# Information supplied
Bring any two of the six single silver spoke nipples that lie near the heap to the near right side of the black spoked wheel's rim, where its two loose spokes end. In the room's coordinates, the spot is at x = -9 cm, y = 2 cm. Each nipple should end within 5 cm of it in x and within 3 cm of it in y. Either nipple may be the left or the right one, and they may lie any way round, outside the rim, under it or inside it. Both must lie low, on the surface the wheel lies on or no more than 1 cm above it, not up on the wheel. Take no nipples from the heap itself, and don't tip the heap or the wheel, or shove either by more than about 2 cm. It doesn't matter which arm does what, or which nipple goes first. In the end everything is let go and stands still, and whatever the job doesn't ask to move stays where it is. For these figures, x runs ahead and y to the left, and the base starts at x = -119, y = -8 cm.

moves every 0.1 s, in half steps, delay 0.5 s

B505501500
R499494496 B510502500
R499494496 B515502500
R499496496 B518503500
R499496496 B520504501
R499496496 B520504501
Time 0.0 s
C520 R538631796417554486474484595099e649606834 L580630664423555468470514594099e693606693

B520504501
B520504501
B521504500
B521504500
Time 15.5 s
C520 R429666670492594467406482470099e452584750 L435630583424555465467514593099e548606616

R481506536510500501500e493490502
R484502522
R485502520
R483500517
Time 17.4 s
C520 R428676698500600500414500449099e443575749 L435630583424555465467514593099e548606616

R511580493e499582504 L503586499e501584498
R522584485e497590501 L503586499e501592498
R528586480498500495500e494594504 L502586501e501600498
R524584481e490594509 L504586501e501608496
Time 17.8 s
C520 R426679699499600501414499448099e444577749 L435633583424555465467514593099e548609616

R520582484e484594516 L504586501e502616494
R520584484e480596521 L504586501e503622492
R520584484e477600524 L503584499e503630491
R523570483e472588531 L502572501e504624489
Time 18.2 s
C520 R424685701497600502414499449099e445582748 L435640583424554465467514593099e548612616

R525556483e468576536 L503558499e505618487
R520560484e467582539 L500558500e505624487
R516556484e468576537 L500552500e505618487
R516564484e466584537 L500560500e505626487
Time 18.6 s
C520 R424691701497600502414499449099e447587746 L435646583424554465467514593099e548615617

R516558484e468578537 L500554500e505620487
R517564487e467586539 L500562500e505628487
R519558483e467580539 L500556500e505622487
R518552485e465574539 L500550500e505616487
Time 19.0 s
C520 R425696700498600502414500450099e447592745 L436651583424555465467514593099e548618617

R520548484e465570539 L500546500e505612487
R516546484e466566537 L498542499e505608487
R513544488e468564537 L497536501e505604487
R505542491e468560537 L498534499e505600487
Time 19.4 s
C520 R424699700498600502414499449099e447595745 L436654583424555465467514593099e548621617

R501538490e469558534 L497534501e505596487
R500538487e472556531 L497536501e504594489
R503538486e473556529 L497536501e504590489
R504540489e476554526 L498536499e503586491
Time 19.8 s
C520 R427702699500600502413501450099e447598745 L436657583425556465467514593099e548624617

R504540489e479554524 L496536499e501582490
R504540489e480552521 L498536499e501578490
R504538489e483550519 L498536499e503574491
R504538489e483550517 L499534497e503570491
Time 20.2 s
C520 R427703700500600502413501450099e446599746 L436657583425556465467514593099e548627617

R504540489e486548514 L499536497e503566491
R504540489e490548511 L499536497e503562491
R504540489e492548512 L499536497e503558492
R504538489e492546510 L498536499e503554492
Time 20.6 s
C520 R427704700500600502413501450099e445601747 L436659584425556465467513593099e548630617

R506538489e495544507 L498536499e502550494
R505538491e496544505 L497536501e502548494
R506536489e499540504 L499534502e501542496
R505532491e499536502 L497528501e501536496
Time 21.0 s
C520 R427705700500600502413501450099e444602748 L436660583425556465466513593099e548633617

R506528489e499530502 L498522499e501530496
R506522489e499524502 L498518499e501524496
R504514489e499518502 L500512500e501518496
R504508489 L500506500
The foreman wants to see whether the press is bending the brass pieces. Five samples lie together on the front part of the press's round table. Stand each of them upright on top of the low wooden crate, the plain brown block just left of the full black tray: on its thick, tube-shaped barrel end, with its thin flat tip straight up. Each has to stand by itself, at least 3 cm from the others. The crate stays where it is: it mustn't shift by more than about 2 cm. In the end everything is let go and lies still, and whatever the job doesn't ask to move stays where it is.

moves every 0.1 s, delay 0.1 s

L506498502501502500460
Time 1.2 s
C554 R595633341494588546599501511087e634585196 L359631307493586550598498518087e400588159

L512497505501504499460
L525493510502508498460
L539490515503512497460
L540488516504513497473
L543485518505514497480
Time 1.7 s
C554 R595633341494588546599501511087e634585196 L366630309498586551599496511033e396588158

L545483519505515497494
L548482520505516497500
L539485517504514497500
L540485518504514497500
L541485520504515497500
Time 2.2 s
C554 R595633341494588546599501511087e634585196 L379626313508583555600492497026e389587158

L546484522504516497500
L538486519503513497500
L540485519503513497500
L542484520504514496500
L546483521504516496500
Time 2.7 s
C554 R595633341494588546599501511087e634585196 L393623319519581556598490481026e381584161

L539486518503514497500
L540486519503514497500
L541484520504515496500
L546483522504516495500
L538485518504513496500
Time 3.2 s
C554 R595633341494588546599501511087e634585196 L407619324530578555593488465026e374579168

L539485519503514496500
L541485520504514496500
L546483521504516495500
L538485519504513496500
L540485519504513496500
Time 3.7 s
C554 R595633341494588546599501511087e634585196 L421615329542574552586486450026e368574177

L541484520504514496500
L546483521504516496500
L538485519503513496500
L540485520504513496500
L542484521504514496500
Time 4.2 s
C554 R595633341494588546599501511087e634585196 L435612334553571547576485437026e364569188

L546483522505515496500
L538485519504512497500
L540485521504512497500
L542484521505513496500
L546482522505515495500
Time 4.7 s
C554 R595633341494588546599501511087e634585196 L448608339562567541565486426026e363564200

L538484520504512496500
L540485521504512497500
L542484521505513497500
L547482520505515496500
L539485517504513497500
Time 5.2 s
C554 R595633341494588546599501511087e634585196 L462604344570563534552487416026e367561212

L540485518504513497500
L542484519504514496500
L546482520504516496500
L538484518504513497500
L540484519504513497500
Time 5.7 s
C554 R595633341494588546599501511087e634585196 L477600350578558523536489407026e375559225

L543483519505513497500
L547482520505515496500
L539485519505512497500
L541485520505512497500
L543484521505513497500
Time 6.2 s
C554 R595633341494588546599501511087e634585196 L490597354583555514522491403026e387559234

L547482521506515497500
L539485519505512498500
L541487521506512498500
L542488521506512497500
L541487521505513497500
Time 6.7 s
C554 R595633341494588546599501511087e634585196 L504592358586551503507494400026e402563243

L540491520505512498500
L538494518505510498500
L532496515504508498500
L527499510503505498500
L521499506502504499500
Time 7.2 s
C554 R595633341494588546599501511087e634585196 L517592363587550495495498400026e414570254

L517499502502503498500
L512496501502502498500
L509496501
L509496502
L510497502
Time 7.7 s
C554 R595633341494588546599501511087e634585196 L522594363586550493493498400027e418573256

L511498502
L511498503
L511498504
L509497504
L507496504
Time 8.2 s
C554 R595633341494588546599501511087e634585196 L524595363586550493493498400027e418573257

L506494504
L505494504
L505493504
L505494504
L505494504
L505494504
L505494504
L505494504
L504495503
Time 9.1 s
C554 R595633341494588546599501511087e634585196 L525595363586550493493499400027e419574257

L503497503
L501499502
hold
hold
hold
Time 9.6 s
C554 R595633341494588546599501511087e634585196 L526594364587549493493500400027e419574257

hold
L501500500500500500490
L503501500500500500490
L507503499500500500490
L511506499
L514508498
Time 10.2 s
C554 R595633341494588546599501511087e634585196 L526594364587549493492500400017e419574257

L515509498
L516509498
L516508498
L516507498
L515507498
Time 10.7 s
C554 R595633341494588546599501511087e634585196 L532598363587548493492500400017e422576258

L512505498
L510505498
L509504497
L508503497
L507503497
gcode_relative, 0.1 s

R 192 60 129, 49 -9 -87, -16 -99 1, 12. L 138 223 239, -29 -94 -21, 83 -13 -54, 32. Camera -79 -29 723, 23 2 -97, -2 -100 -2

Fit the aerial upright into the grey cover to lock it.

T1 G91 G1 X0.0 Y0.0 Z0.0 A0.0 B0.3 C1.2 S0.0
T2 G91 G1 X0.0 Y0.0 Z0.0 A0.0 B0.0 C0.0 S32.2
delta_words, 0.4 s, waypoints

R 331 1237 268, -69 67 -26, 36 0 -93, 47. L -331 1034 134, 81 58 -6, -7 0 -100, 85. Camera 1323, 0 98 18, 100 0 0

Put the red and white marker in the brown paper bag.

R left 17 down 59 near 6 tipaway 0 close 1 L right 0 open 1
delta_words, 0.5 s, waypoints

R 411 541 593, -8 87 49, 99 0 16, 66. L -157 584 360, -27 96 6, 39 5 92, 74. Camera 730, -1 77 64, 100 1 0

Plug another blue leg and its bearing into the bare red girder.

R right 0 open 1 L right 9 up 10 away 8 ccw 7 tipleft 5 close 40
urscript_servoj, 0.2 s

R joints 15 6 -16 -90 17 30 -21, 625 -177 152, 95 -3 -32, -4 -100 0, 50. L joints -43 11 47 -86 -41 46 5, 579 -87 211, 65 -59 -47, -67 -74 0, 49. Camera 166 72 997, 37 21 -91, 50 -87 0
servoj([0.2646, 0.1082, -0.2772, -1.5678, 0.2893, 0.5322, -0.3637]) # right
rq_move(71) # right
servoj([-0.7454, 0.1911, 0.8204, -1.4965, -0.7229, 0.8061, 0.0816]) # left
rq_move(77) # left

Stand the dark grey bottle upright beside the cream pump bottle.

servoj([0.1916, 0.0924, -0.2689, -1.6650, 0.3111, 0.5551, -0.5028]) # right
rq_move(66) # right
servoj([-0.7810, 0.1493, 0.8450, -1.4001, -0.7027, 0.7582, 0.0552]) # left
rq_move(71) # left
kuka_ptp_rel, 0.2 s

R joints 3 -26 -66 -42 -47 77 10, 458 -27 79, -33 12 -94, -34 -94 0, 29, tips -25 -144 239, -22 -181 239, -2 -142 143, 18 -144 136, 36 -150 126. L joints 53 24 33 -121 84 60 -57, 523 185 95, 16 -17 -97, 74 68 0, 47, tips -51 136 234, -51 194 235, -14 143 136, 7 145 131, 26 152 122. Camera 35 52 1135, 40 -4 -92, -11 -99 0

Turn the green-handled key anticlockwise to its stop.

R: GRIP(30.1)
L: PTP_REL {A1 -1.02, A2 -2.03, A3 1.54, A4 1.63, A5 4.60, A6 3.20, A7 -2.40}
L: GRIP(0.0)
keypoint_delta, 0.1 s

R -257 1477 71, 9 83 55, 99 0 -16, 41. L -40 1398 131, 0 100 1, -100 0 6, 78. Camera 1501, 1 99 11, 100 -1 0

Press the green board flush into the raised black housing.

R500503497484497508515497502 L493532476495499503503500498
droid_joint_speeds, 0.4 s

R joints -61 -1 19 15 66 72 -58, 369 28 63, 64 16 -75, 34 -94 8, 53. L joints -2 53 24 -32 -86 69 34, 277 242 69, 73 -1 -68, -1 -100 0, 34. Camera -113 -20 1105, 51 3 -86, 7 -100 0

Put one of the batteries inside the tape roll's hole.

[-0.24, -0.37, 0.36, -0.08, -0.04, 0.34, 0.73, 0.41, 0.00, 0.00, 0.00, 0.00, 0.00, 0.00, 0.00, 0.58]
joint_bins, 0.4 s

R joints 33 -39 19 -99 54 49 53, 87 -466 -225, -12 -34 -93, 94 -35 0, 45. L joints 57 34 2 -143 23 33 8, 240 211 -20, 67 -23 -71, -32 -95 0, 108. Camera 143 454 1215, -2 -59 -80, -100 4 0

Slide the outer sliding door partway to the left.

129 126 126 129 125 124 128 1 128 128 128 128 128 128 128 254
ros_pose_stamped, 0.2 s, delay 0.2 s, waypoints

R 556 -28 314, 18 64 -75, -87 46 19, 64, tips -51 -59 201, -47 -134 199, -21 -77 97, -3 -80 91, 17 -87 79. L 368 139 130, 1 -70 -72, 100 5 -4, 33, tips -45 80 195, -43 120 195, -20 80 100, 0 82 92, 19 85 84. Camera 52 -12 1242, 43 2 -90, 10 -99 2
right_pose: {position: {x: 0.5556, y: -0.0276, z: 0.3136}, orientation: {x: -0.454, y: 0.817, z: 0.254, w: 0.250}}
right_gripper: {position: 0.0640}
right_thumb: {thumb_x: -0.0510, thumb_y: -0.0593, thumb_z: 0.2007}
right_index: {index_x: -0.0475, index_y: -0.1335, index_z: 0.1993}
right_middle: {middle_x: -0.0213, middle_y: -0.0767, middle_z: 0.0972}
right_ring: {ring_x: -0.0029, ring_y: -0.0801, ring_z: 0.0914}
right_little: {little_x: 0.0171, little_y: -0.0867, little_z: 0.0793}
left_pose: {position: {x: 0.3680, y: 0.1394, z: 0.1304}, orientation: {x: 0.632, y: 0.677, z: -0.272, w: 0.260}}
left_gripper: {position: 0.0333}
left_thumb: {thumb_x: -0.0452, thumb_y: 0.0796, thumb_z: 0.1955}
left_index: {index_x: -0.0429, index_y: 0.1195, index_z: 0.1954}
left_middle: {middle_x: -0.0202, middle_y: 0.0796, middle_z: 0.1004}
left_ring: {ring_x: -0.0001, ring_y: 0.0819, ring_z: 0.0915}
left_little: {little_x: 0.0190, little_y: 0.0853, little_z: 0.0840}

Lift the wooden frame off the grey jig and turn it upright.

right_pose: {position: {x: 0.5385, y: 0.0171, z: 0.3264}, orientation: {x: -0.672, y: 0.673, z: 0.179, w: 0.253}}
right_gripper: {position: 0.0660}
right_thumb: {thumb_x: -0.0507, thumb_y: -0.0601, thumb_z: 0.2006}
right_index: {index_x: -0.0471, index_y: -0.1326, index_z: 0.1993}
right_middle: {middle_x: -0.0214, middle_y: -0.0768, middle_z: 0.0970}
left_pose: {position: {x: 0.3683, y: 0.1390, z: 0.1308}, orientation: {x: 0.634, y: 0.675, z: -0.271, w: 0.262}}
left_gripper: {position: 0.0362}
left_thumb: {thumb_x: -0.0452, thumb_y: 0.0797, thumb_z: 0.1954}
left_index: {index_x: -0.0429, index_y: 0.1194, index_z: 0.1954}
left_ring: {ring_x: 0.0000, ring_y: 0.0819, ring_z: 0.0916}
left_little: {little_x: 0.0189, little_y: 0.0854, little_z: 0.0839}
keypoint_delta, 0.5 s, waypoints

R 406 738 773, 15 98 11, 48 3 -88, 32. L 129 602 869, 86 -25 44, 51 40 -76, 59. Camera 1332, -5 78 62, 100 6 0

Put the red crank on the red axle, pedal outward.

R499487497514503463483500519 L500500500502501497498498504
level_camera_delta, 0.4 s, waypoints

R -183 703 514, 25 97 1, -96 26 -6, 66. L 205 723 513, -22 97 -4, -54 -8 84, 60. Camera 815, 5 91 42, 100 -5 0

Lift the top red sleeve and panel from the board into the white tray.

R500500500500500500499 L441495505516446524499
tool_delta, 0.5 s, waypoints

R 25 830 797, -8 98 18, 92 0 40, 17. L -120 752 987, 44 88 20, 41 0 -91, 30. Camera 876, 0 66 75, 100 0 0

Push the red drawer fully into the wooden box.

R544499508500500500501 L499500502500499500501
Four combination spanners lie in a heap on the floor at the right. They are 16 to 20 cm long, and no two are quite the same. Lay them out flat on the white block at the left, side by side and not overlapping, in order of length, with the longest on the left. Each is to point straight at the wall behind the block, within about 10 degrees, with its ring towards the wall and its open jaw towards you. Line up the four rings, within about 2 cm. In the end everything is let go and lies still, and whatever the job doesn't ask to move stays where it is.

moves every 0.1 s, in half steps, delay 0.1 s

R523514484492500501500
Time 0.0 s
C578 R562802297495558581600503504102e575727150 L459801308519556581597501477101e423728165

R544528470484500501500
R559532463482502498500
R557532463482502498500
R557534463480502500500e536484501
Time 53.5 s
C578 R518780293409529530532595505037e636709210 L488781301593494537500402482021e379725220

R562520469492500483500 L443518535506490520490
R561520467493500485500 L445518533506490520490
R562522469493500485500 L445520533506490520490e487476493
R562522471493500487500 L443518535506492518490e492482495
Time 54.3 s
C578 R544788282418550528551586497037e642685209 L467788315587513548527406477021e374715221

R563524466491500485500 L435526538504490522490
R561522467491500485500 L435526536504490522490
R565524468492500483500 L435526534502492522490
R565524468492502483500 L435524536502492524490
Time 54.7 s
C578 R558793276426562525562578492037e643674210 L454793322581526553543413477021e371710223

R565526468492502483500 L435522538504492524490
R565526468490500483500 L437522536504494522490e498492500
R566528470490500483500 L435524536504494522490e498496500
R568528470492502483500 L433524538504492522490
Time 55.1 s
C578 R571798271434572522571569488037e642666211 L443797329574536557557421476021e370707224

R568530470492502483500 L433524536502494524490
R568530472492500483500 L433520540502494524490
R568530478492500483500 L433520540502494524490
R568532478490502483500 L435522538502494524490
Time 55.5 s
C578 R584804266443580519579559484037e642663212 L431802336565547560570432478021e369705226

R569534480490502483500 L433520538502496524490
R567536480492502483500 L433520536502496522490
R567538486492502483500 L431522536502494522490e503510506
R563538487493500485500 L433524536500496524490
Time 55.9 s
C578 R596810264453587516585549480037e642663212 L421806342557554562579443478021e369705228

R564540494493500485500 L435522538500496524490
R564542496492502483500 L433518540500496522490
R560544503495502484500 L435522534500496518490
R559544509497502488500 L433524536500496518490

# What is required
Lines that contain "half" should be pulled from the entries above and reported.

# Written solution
moves every 0.1 s, in half steps, delay 0.5 s
moves every 0.1 s, in half steps, delay 0.1 s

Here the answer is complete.